O problema da Gnose e do Gnosticismo
Tentando desfazer alguns nós de profunda incompreensão
Gnose e Gnosticismo
O imenso interesse recente sobre a Gnose e o Gnosticismo é fenômeno que me parece ligado umbilicalmente ao renascimento do catolicismo conservador no Brasil. Tem sido, porém, um interesse atabalhoado, cheio de confusões bastante sérias.
O tema me interessa genuinamente há ao menos 15 anos. Conheci e li textos de grupos modernos declaradamente gnósticos e testemunhei suas virtudes e defeitos Mais tarde, li com enorme curiosidade tudo o que se relacionasse ao tema, a partir de outras perspectivas: foi neste passo que tive contato com a obra de Eric Voegelin e, no Brasil, a de Orlando Fedeli, por exemplo - dos quais tratarei adiante.
Enfim: tenho, há quase duas décadas, analisado o tema sob pontos de vista muito diversos, às vezes opostos.

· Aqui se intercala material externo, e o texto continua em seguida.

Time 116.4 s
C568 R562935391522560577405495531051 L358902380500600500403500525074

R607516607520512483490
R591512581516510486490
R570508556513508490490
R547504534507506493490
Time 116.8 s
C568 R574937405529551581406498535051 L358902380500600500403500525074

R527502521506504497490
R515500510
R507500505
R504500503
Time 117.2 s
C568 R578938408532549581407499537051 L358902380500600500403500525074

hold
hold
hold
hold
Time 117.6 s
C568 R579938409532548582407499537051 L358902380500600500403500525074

Isso me coloca em uma posição privilegiada para tentar escrever sobre a Gnose e, talvez, desbaratar alguns nós que tanta confusão têm causado.
Procurarei apresentar uma abordagem relativamente curta e clara, mas admito que muitos serão os autores citados e os temas têm boa complexidade. Talvez novos desenvolvimentos sejam necessários futuramente - na realidade, uma exploração detalhada exigiria um livro inteiro. Espero, de qualquer forma, que este texto possa servir de introdução e desde já esclarecer pontos importantes que têm sido tão mal compreendidos.

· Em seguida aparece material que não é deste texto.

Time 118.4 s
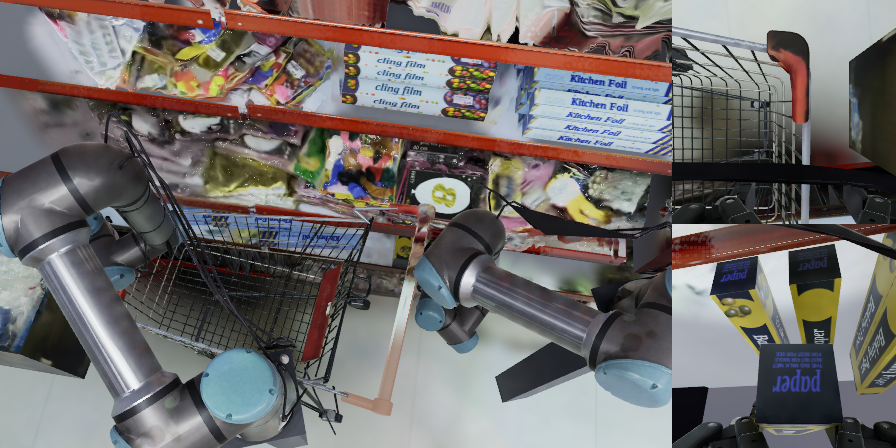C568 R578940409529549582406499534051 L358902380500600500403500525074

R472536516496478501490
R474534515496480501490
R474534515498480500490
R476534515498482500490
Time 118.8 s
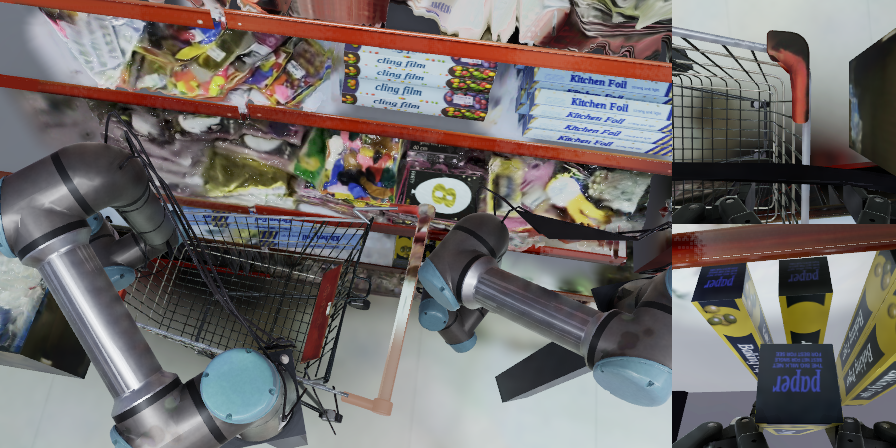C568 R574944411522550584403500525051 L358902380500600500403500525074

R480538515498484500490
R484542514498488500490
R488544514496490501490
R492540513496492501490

— Gravura de Flammarion, publicada pela primeira vez em 1888 no livro de Camille Flammarion, L'Atmosphère: Météorologie Populaire. —
O Mito Gnóstico
Iniciemos pelo básico: o mito gnóstico.
Em essência, creem os gnósticos (embora eu faça aqui uma generalização, pois há muitas nuances e há grupos gnósticos que não creem no mitos nesses termos) que o mundo em que vivemos foi criado por um demiurgo odioso - muitas vezes retratado como o Deus do Antigo Testamento. Vivemos, assim, em um mundo-prisão. Felizmente, temos em nosso coração uma centelha divina, e por ela podemos retornar ao nosso lar verdadeiro: cada pessoa carrega dentro de si uma pequena parte da divindade original, embora presa no mundo imperfeito criado pelo demiurgo.

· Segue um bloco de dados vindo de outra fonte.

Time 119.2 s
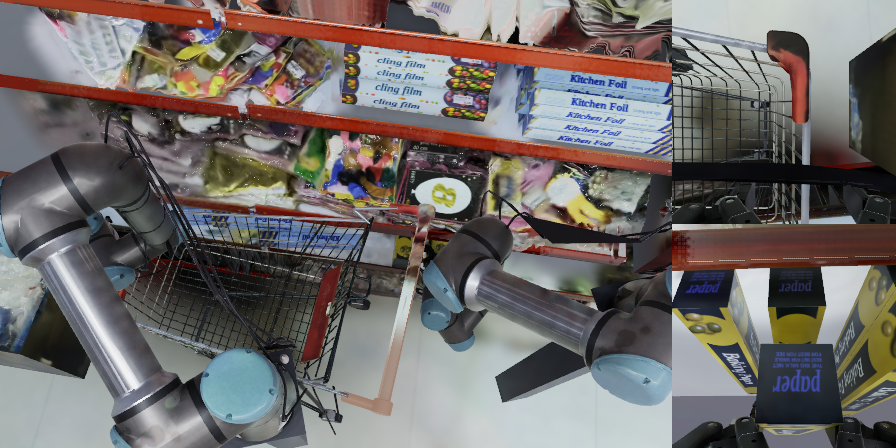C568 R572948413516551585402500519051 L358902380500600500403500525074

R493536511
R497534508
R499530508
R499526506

Os gnósticos ensinavam que o objetivo da vida é despertar essa centelha divina interior. Tal despertar, conhecido como Gnose, é um tipo de conhecimento espiritual profundo que liberta a alma das ilusões e do sofrimento do mundo material. Por meio da Gnose, a alma pode transcender o domínio do mundo-prisão demiúrgico e retornar à verdadeira plenitude.
Claro que a mitologia gnóstica tem uma série infindável de detalhes que não nos interessam aqui; além disso, a maioria das fontes originais dos movimentos gnósticos foi perdida, razão pela qual construímos historicamente uma visão limitada - e enviesada - do fenômeno. Para nossos propósitos, o que realmente importa é compreender essa ideia de que, para grupos que hoje rotulamos como gnósticos – embora este termo só viesse a ser empregado muito depois dos maniqueus, por exemplo –, o mundo material é, de forma geral, mau e opressivo. A nós, humanos, resta buscar a libertação por meio de um conhecimento secreto, reservado a poucos (o demiurgo, afinal, não quer que nos libertemos). Assim, fugiremos para além do mundo material.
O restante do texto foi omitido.